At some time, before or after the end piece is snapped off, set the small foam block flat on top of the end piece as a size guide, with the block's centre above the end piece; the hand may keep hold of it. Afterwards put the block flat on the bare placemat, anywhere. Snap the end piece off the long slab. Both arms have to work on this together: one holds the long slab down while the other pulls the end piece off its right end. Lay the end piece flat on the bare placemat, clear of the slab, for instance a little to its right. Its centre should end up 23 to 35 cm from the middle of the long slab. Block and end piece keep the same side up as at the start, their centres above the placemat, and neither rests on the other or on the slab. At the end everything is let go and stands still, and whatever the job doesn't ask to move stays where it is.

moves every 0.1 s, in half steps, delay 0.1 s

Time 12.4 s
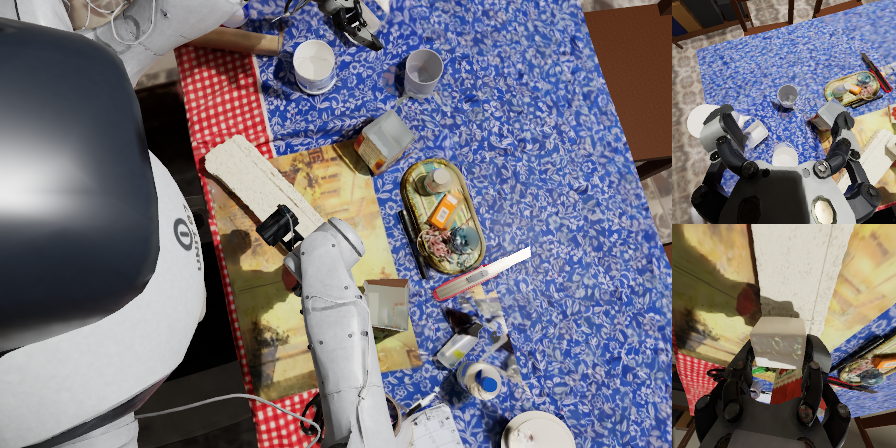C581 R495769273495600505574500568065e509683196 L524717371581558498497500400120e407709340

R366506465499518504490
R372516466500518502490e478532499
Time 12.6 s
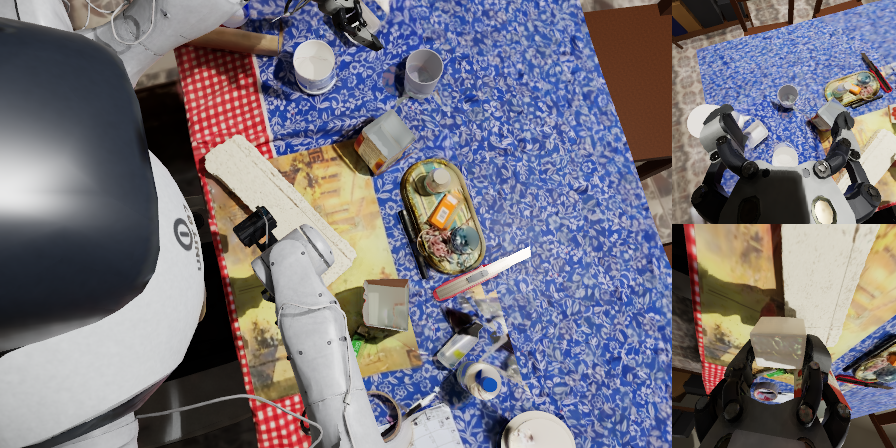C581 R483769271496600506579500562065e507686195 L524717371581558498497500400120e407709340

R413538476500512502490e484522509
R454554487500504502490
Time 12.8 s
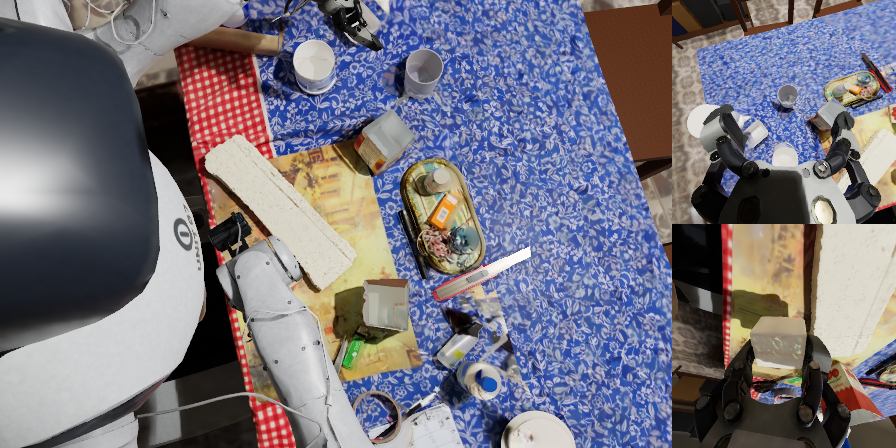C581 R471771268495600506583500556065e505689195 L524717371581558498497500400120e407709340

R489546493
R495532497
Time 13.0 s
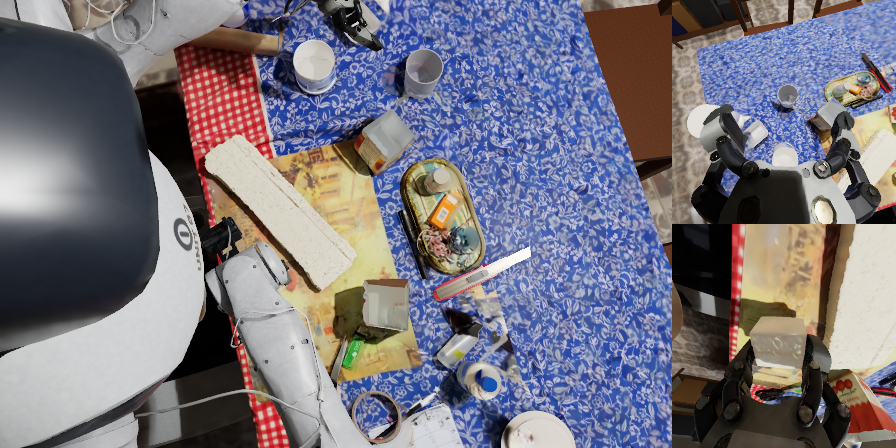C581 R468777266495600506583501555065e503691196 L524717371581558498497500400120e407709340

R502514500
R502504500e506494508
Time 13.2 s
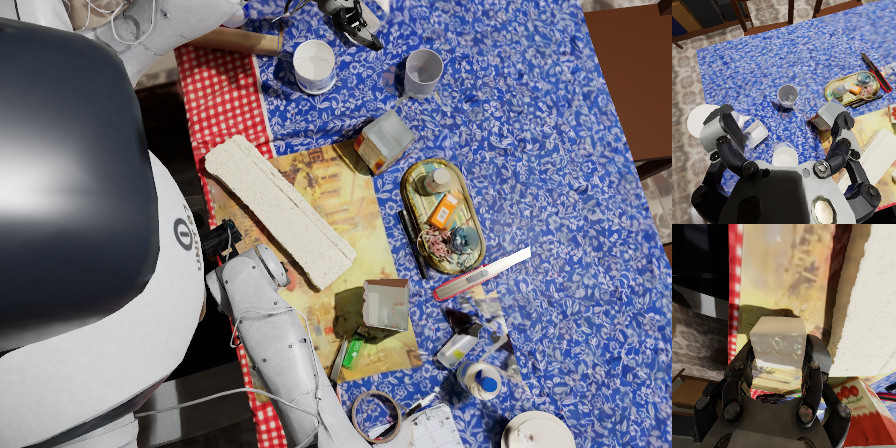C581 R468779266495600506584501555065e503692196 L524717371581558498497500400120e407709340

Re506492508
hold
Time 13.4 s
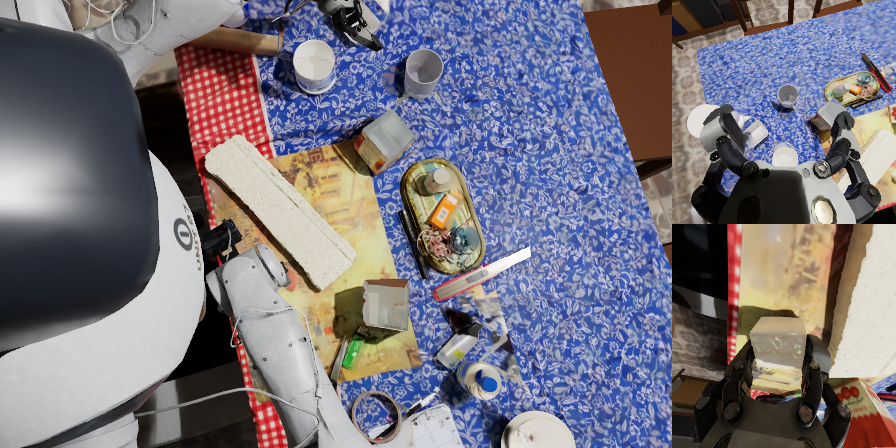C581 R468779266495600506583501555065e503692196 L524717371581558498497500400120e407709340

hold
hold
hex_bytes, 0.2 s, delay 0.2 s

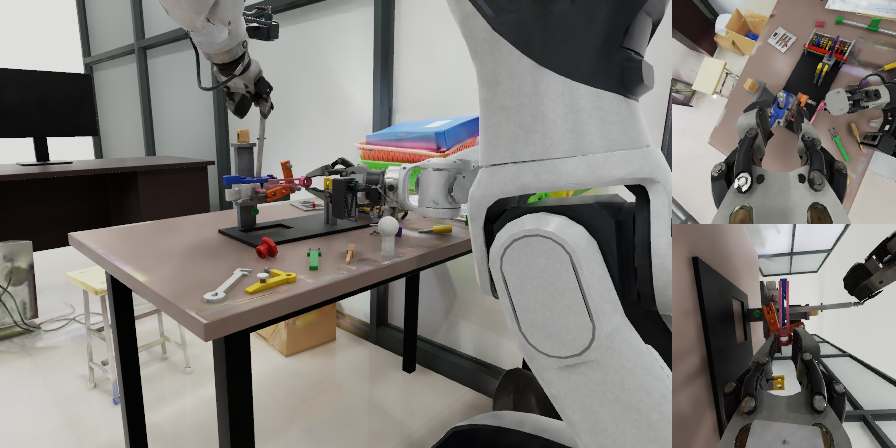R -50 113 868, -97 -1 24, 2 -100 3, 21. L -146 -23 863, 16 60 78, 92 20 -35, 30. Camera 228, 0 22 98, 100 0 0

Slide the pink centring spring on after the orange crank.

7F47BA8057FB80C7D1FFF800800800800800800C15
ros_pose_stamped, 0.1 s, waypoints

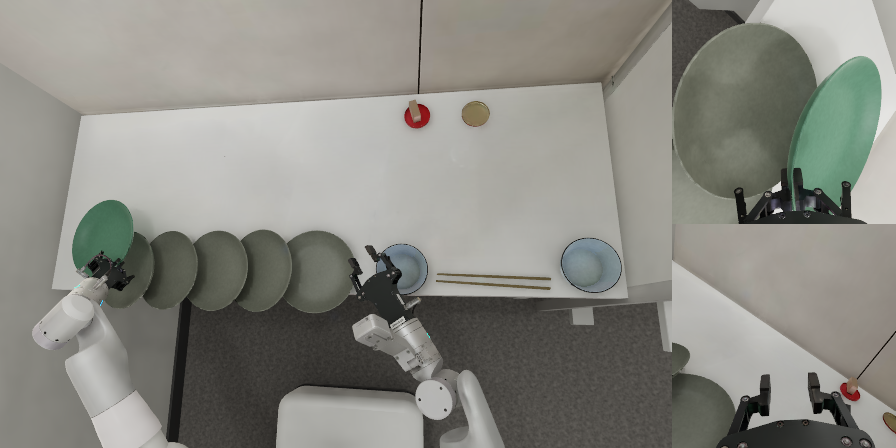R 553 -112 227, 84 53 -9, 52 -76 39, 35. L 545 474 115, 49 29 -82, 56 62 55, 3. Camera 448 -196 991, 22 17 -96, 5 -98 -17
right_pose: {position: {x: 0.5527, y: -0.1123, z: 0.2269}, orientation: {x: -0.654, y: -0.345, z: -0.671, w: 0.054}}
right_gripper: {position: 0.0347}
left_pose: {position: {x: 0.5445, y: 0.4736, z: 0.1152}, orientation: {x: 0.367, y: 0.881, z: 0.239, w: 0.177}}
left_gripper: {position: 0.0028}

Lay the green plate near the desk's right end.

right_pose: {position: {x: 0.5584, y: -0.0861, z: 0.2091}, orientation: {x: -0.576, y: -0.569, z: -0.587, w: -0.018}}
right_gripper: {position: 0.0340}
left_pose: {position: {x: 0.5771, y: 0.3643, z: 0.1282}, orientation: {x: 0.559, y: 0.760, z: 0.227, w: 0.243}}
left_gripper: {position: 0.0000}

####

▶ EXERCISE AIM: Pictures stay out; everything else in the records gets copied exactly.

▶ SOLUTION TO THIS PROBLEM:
At some time, before or after the end piece is snapped off, set the small foam block flat on top of the end piece as a size guide, with the block's centre above the end piece; the hand may keep hold of it. Afterwards put the block flat on the bare placemat, anywhere. Snap the end piece off the long slab. Both arms have to work on this together: one holds the long slab down while the other pulls the end piece off its right end. Lay the end piece flat on the bare placemat, clear of the slab, for instance a little to its right. Its centre should end up 23 to 35 cm from the middle of the long slab. Block and end piece keep the same side up as at the start, their centres above the placemat, and neither rests on the other or on the slab. At the end everything is let go and stands still, and whatever the job doesn't ask to move stays where it is.

moves every 0.1 s, in half steps, delay 0.1 s

Time 12.4 s
C581 R495769273495600505574500568065e509683196 L524717371581558498497500400120e407709340

R366506465499518504490
R372516466500518502490e478532499
Time 12.6 s
C581 R483769271496600506579500562065e507686195 L524717371581558498497500400120e407709340

R413538476500512502490e484522509
R454554487500504502490
Time 12.8 s
C581 R471771268495600506583500556065e505689195 L524717371581558498497500400120e407709340

R489546493
R495532497
Time 13.0 s
C581 R468777266495600506583501555065e503691196 L524717371581558498497500400120e407709340

R502514500
R502504500e506494508
Time 13.2 s
C581 R468779266495600506584501555065e503692196 L524717371581558498497500400120e407709340

Re506492508
hold
Time 13.4 s
C581 R468779266495600506583501555065e503692196 L524717371581558498497500400120e407709340

hold
hold
hex_bytes, 0.2 s, delay 0.2 s

R -50 113 868, -97 -1 24, 2 -100 3, 21. L -146 -23 863, 16 60 78, 92 20 -35, 30. Camera 228, 0 22 98, 100 0 0

Slide the pink centring spring on after the orange crank.

7F47BA8057FB80C7D1FFF800800800800800800C15
ros_pose_stamped, 0.1 s, waypoints

R 553 -112 227, 84 53 -9, 52 -76 39, 35. L 545 474 115, 49 29 -82, 56 62 55, 3. Camera 448 -196 991, 22 17 -96, 5 -98 -17
right_pose: {position: {x: 0.5527, y: -0.1123, z: 0.2269}, orientation: {x: -0.654, y: -0.345, z: -0.671, w: 0.054}}
right_gripper: {position: 0.0347}
left_pose: {position: {x: 0.5445, y: 0.4736, z: 0.1152}, orientation: {x: 0.367, y: 0.881, z: 0.239, w: 0.177}}
left_gripper: {position: 0.0028}

Lay the green plate near the desk's right end.

right_pose: {position: {x: 0.5584, y: -0.0861, z: 0.2091}, orientation: {x: -0.576, y: -0.569, z: -0.587, w: -0.018}}
right_gripper: {position: 0.0340}
left_pose: {position: {x: 0.5771, y: 0.3643, z: 0.1282}, orientation: {x: 0.559, y: 0.760, z: 0.227, w: 0.243}}
left_gripper: {position: 0.0000}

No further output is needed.